[BioPython] calculate F-Statistics from SNP data

Sun Oct 26 01:34:55 UTC 2008

I just want add on an extra comment explaining why I oppose doing an
individual object:

I have the following questions (and others) in my mind, which I don't
know the answer. I am not looking for answers to them, I am just
trying to illustrate the difficulty of the problem.

1. For a certain marker, do we store the genomic position of the
marker? Some (most) statistics don't use this information. For many
species this information is not even available. But for some
statistics this information is mandatory...
2. For a microsatellite do we store the motif and number of repeats or
the whole sequence? (see 4)
3. If one is interested in SNPs and one has the full sequences does
one store the full sequences or just the SNPs?
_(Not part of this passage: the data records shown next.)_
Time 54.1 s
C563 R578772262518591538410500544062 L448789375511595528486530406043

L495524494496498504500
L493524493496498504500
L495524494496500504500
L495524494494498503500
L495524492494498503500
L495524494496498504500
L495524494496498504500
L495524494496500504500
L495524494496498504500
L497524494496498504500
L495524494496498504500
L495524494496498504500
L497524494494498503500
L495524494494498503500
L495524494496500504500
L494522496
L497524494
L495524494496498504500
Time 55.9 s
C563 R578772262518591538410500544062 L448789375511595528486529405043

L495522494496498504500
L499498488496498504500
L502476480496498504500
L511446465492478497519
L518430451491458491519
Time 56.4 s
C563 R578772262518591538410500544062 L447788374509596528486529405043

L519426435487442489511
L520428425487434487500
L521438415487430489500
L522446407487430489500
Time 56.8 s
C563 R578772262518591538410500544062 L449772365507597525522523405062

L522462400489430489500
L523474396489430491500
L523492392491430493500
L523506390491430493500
If you store just the
SNPs then you cannot do sequence based analysis in the future (say
Tajima D). If you store everything then you are consuming memory and
cpu.
4. If one just wants to do frequency statistics (Fst), do you store
the marker or just the assign each one an ID and store the ID? It is
much cheaper to store an ID than a full sequence.

Populations
1. Support for landscape genetics? I mean geo-referentiation
2. Support for hierarchical population structure?
3. Do we cache statistics results on Population objects?

Let me take your class marker:
class Marker:
  total_heterozygotes_count = 0
  total_population_count = 0
  total_Purines_count = 0 # this could be renamed, of course
  total_Pyrimidines_count = 0

How would this be useful for microsatellites? Why purines, and if my
marker is a protein? If it is a SNP I want to know the nucleotide? And
if I am studying proteins and I want to have the aminoacid?
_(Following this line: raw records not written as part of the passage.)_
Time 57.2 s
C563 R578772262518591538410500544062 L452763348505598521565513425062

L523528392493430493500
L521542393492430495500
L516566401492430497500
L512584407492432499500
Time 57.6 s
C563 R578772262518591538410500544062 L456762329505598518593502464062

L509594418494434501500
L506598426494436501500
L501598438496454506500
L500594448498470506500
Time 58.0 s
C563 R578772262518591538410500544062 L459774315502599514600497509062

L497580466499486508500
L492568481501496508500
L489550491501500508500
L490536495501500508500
Dont take me wrong, I have done this path. To solve my particular
problems is not very hard. To have a framework that is usable by
everybody, it is a damn hard problem. And we dont really need to solve
it (ok, it would be nice to do things to populations in general, that
I agree). But the fundamental is: read file, calculate statistics.
That doesnt need population and individual objects.

If we end up having too many formats a consolidation step might be
needed in the future (to avoid having 10 split_in_pops). That I agree.